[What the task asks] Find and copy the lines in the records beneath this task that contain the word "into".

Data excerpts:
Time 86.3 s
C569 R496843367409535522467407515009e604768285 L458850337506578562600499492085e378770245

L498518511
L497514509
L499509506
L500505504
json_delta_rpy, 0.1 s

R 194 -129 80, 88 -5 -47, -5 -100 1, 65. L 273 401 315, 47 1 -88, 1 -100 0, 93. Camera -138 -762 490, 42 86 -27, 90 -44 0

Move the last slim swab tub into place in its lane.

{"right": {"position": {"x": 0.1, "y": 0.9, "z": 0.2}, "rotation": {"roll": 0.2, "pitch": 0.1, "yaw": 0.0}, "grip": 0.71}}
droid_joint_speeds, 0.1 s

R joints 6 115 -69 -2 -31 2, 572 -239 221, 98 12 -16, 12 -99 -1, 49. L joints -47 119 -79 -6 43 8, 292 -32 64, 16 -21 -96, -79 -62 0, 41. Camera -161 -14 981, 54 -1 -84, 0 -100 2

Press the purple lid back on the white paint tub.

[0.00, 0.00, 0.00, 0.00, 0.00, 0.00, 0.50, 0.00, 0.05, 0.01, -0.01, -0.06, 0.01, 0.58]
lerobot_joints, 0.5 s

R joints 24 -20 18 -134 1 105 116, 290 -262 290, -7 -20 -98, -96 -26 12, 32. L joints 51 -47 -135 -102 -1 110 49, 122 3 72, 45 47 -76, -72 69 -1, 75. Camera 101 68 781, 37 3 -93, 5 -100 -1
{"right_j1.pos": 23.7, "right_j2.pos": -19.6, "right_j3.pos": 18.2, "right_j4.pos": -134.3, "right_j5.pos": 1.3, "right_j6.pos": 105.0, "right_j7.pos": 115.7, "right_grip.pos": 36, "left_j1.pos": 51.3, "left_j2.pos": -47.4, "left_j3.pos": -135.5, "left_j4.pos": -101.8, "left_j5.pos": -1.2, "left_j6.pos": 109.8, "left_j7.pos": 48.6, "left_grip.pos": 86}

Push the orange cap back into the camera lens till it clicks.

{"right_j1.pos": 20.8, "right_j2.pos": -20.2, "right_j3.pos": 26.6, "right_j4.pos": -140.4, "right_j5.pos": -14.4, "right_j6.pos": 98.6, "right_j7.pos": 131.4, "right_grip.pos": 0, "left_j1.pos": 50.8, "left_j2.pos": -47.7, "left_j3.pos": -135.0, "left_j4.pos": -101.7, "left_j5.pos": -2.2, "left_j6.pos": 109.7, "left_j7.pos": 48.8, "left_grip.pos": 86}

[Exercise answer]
Move the last slim swab tub into place in its lane.
Push the orange cap back into the camera lens till it clicks.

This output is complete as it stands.